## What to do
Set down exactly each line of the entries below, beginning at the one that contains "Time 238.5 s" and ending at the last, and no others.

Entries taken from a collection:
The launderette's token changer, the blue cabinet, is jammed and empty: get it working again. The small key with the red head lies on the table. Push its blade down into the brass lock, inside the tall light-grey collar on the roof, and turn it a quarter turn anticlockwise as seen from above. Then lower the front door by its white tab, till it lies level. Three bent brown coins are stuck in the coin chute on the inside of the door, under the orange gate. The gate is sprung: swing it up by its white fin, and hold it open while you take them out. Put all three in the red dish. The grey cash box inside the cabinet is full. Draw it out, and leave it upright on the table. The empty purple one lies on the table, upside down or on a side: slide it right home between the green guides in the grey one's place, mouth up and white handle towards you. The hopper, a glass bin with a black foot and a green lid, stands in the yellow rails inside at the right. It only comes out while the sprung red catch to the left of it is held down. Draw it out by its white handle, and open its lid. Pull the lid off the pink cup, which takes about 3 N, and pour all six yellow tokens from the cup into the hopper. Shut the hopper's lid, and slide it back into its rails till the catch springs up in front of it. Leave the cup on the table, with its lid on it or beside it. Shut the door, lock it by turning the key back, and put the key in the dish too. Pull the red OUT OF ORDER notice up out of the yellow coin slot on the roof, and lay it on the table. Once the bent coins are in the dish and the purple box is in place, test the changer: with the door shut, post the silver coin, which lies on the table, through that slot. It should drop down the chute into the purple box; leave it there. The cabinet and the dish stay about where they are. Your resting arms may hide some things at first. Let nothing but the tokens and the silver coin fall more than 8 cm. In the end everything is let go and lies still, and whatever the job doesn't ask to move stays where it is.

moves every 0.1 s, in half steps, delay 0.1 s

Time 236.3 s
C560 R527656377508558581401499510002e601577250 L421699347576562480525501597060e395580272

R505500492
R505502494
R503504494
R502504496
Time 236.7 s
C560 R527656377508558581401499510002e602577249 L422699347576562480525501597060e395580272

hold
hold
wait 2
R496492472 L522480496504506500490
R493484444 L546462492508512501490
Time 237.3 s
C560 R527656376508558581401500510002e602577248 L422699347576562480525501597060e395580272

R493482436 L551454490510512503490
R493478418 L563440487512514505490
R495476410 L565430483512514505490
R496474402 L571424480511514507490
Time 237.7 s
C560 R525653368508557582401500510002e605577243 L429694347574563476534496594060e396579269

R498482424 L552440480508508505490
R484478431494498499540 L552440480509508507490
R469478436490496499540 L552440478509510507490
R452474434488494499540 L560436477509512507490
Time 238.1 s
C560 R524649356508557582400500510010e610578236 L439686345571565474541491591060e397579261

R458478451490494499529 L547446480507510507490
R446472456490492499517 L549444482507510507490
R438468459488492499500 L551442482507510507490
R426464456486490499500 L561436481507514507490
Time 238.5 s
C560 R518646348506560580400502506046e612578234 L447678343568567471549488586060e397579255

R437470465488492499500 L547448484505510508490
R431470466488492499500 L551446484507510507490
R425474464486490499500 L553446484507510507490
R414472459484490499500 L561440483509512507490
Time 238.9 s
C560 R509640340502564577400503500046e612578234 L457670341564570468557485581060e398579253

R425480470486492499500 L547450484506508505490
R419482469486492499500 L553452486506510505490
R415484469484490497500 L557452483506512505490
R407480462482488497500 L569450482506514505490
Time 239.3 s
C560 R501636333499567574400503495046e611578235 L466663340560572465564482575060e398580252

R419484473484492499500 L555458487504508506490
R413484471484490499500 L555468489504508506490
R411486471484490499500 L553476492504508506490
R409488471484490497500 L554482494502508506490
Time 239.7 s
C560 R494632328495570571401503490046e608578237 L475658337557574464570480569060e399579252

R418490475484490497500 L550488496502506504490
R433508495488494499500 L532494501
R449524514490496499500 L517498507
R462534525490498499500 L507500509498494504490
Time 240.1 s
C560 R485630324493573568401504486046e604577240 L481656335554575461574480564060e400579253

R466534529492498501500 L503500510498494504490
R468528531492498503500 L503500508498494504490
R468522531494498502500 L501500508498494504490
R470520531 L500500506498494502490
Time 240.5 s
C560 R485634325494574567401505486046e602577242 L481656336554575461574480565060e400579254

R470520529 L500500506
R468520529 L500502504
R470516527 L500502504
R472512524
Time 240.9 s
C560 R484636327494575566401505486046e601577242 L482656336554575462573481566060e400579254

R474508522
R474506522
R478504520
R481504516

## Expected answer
Time 238.5 s
C560 R518646348506560580400502506046e612578234 L447678343568567471549488586060e397579255

R437470465488492499500 L547448484505510508490
R431470466488492499500 L551446484507510507490
R425474464486490499500 L553446484507510507490
R414472459484490499500 L561440483509512507490
Time 238.9 s
C560 R509640340502564577400503500046e612578234 L457670341564570468557485581060e398579253

R425480470486492499500 L547450484506508505490
R419482469486492499500 L553452486506510505490
R415484469484490497500 L557452483506512505490
R407480462482488497500 L569450482506514505490
Time 239.3 s
C560 R501636333499567574400503495046e611578235 L466663340560572465564482575060e398580252

R419484473484492499500 L555458487504508506490
R413484471484490499500 L555468489504508506490
R411486471484490499500 L553476492504508506490
R409488471484490497500 L554482494502508506490
Time 239.7 s
C560 R494632328495570571401503490046e608578237 L475658337557574464570480569060e399579252

R418490475484490497500 L550488496502506504490
R433508495488494499500 L532494501
R449524514490496499500 L517498507
R462534525490498499500 L507500509498494504490
Time 240.1 s
C560 R485630324493573568401504486046e604577240 L481656335554575461574480564060e400579253

R466534529492498501500 L503500510498494504490
R468528531492498503500 L503500508498494504490
R468522531494498502500 L501500508498494504490
R470520531 L500500506498494502490
Time 240.5 s
C560 R485634325494574567401505486046e602577242 L481656336554575461574480565060e400579254

R470520529 L500500506
R468520529 L500502504
R470516527 L500502504
R472512524
Time 240.9 s
C560 R484636327494575566401505486046e601577242 L482656336554575462573481566060e400579254

R474508522
R474506522
R478504520
R481504516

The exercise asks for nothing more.